THREAD ff8e3da8 Cid 0514.06cc Teb: 7ffde000 Win32Thread: 00000000 WAIT: (Executive) KernelMode Non-Alertable
Examining the assembler code of the function body for KeWaitForSingleObject() shows an instruction at address 0x804fbe3c (highlighted below) which writes the value 0x0 to a location on the stack pointed to by ebp+0x08. Based on the layout of the X86 call stack, this also happens to be location containing the first parameter passed to KeWaitForSingleObject().
804fbe3c 83650800 and dword ptr [ebp+0x8],0x0
804fbe40 e9b609feff jmp nt!KeWaitForSingleObject+0x9b (804dc7fb)
The above assembly sequence is generated by the compiler to perform a particular type of optimization which reduces the amount of stack space used by a function.

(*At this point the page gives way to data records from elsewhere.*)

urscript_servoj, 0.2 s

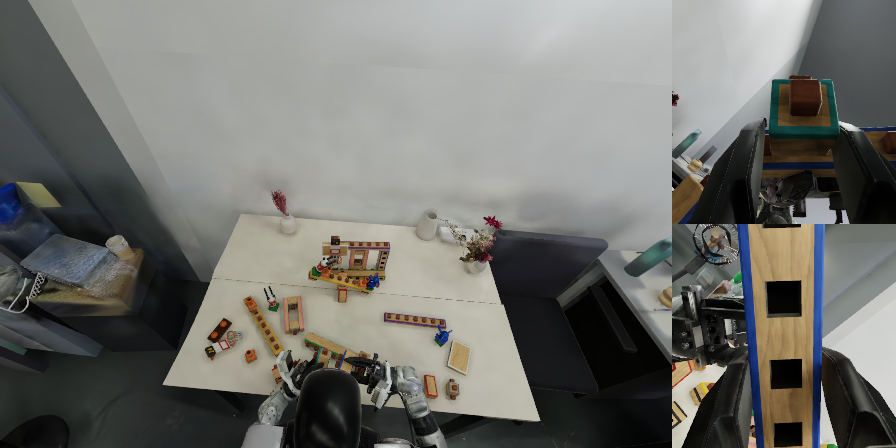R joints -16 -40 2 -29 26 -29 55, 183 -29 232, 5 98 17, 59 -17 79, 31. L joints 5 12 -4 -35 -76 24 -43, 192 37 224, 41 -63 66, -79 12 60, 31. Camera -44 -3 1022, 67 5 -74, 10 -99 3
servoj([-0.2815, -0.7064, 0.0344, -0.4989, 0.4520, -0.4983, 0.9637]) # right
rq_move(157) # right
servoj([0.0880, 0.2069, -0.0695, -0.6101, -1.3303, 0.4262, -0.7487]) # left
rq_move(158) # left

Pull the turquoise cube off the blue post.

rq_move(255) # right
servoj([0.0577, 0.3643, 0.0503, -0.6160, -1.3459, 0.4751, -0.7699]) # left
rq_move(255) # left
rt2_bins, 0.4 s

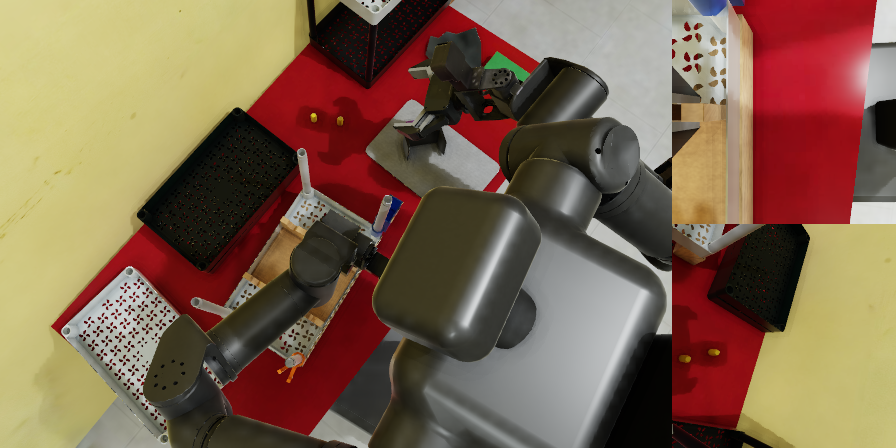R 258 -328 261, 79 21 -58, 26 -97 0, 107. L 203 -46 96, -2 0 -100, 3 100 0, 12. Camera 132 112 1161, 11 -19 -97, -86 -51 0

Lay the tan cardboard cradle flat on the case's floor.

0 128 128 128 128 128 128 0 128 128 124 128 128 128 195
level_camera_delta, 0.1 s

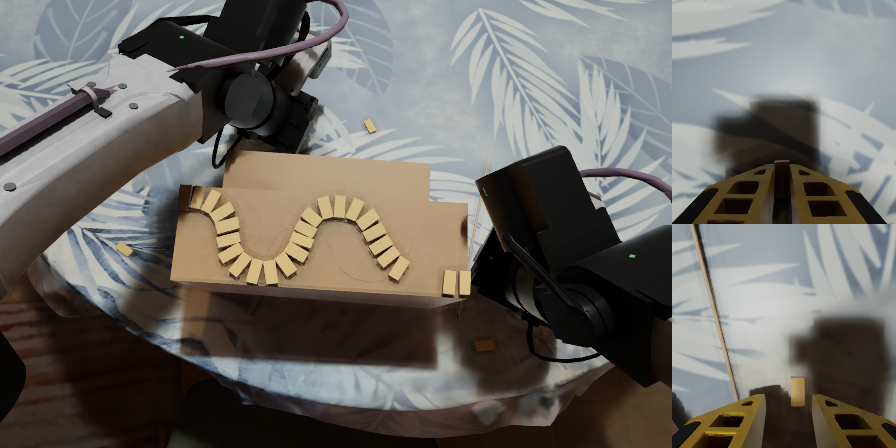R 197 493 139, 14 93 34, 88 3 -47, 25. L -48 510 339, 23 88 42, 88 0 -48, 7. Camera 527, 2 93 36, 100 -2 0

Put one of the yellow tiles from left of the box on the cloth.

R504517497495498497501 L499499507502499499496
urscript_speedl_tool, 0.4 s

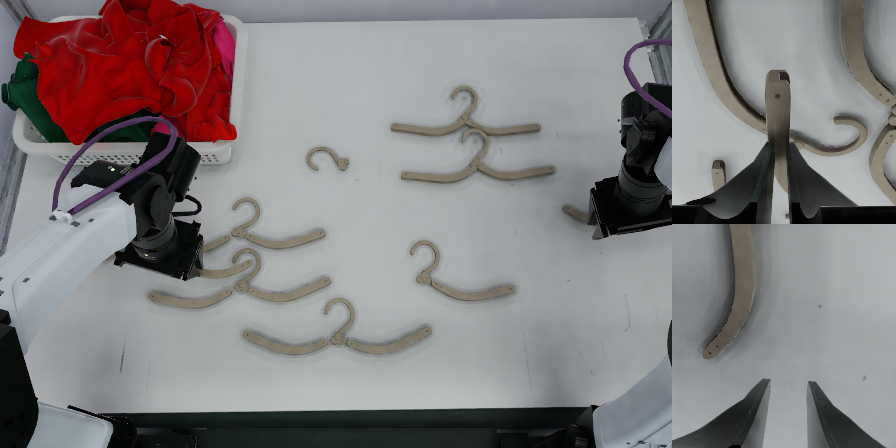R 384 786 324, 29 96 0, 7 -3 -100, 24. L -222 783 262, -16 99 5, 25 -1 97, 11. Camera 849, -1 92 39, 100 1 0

When the compiler notices a code pattern, similar to the one shown in the following 'C' code, it concludes that the usage of a particular parameter and local variable are mutually exclusive within the function.
Function ( PVOID Parameter1 )
if ( . . . )
. . .
// Access Parameter1;
// No access to Local1;
. . .
. . .
// Access to Local1;
// No access to Parameter1;
. . .
Since the compiler observes that Parameter1 and Local1 are not used at the same time, it repurposes the memory locations containing the parameter "Parameter1" to store local variable "Local1".

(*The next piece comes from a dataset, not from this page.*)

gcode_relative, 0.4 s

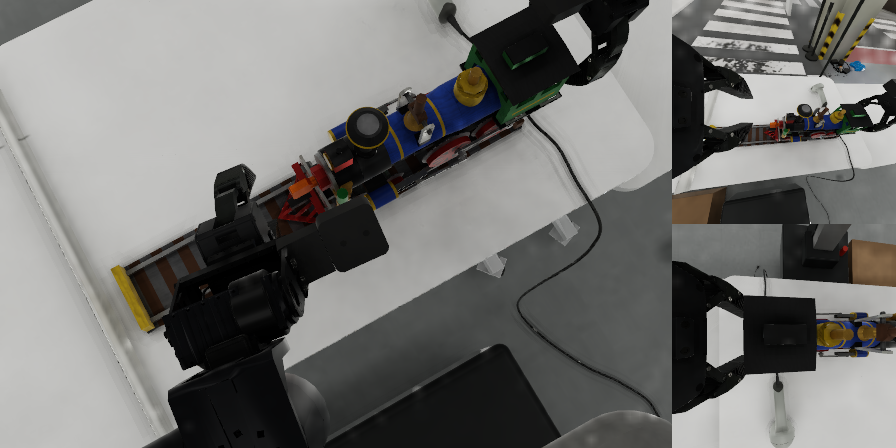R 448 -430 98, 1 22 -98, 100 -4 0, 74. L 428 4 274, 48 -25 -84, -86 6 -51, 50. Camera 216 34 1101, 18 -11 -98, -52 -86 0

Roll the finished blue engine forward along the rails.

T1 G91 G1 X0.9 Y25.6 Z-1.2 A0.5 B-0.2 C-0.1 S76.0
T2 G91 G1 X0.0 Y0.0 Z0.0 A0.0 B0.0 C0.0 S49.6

The utilization of parameter memory space, on the stack, to store local variables is common practice on the X86 CPU since there aren't that many register the compiler can use during program execution to store values of temporary/local variables.
On CPU architectures like X64, where there are a lot more registers available (i.e. R8 through R15), the need for doing such optimization diminishes as these extra registers can be used to cache temporary/local variables, which is much more efficient than storing them on the stack.
To sum up the observations above, at the time of the call to KeWaitForSingleObject(), the first parameter was passed in correctly but subsequently KeWaitForSingleObject() overwrote the value by zeroing out the contents of the location where the parameter was stored on the stack. So, once the function body had finished using the parameter value and did not need it anymore, it reused the stack space occupied by the parameter to store a local variable, leveraging the fact that according to the "C" calling convention the caller to KeWaitForSingleObject() would not depend on the parameter value upon return.